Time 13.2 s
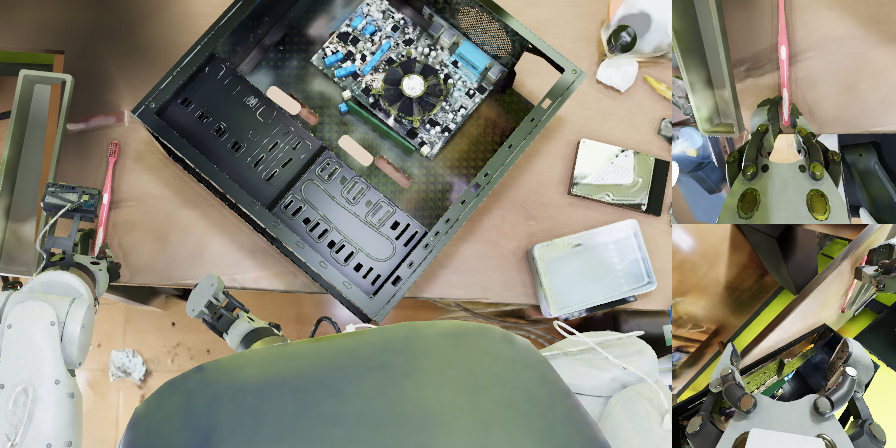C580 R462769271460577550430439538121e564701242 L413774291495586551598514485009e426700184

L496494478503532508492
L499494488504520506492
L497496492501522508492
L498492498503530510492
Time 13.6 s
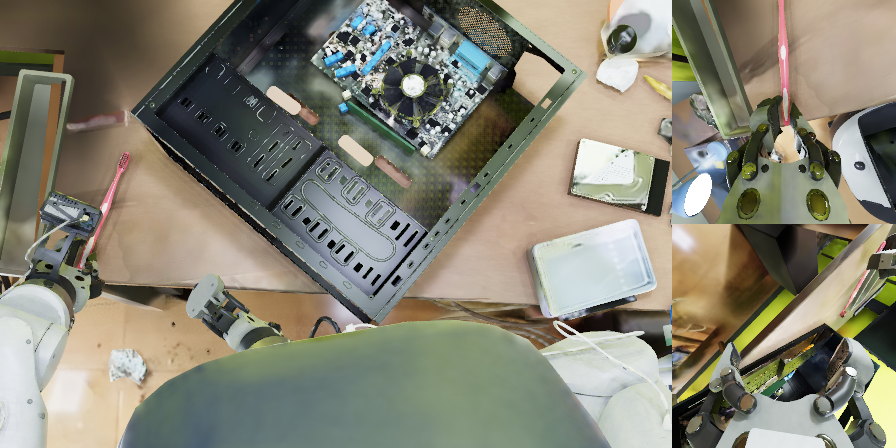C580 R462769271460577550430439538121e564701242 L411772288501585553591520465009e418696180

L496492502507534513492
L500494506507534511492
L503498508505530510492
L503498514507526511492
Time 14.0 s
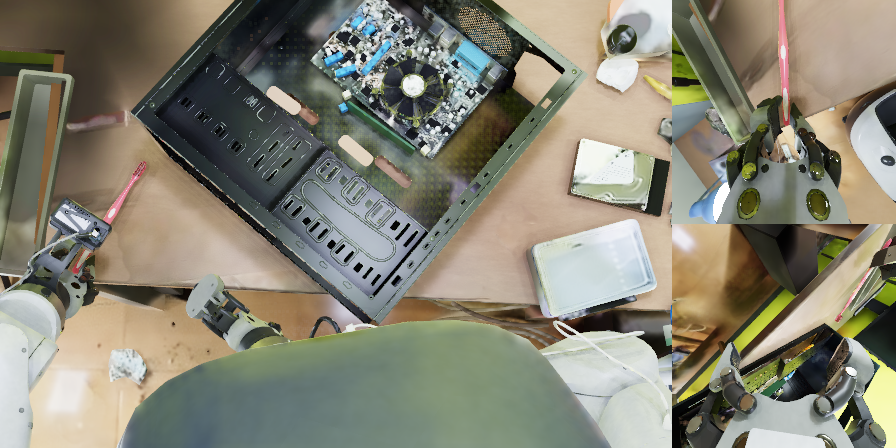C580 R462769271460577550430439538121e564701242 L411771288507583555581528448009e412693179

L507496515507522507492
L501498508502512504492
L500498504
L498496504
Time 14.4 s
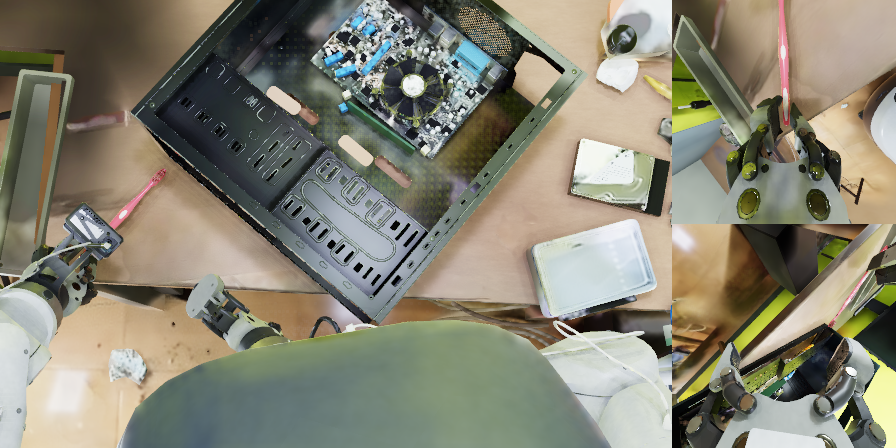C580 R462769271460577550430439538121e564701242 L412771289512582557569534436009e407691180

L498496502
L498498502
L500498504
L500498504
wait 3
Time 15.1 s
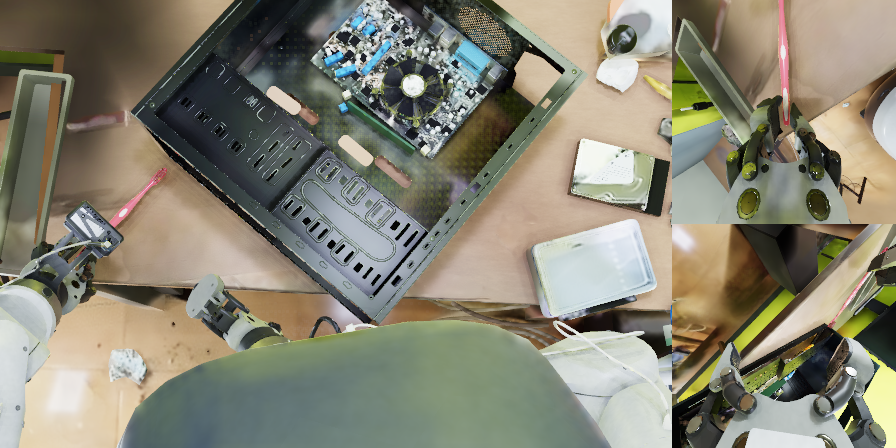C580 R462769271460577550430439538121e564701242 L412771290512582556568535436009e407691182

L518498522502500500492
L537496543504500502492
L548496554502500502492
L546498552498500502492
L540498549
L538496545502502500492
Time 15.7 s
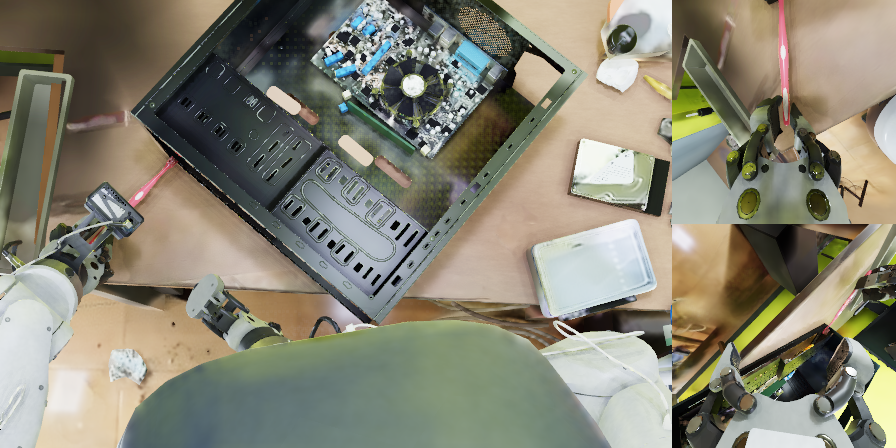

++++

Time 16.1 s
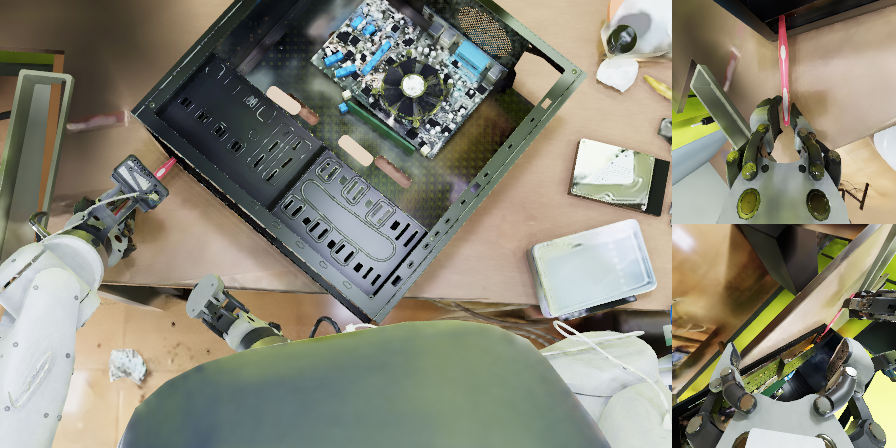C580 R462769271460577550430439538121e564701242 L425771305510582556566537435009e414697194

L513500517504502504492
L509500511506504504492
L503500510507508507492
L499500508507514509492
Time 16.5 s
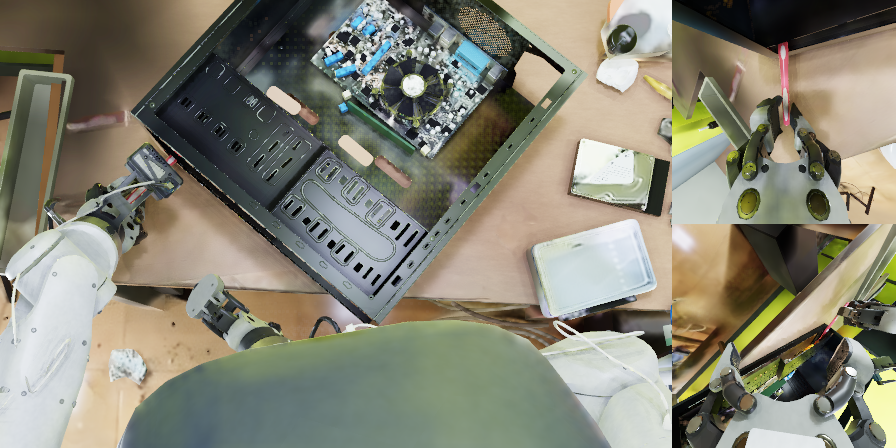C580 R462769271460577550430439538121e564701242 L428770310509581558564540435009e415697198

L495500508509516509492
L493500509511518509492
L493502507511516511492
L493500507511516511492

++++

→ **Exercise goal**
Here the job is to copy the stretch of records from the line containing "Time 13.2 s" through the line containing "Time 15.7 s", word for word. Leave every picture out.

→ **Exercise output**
Time 13.2 s
C580 R462769271460577550430439538121e564701242 L413774291495586551598514485009e426700184

L496494478503532508492
L499494488504520506492
L497496492501522508492
L498492498503530510492
Time 13.6 s
C580 R462769271460577550430439538121e564701242 L411772288501585553591520465009e418696180

L496492502507534513492
L500494506507534511492
L503498508505530510492
L503498514507526511492
Time 14.0 s
C580 R462769271460577550430439538121e564701242 L411771288507583555581528448009e412693179

L507496515507522507492
L501498508502512504492
L500498504
L498496504
Time 14.4 s
C580 R462769271460577550430439538121e564701242 L412771289512582557569534436009e407691180

L498496502
L498498502
L500498504
L500498504
wait 3
Time 15.1 s
C580 R462769271460577550430439538121e564701242 L412771290512582556568535436009e407691182

L518498522502500500492
L537496543504500502492
L548496554502500502492
L546498552498500502492
L540498549
L538496545502502500492
Time 15.7 s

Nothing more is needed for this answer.